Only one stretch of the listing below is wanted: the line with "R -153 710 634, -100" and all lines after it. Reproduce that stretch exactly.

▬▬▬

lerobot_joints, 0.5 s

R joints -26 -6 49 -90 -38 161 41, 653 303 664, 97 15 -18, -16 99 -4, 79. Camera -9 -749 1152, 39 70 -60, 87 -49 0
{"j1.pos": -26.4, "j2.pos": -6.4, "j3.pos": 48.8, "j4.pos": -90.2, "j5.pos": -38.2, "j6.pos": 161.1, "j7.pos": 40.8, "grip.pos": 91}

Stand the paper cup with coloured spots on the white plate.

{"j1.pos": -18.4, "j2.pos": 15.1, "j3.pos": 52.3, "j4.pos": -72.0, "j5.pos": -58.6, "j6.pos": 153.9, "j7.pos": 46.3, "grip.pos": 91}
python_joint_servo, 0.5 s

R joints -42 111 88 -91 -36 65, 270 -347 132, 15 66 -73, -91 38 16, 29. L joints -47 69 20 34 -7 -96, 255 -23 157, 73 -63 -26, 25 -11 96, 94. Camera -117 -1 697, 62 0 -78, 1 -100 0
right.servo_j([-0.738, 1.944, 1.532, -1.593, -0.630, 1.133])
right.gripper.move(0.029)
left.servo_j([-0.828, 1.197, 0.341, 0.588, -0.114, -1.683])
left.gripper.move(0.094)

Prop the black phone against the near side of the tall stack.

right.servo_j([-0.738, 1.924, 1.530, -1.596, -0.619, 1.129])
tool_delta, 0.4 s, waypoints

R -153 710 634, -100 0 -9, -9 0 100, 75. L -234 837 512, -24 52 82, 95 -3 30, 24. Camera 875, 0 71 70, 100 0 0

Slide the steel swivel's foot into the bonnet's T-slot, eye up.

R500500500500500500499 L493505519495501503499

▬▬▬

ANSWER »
R -153 710 634, -100 0 -9, -9 0 100, 75. L -234 837 512, -24 52 82, 95 -3 30, 24. Camera 875, 0 71 70, 100 0 0

Slide the steel swivel's foot into the bonnet's T-slot, eye up.

R500500500500500500499 L493505519495501503499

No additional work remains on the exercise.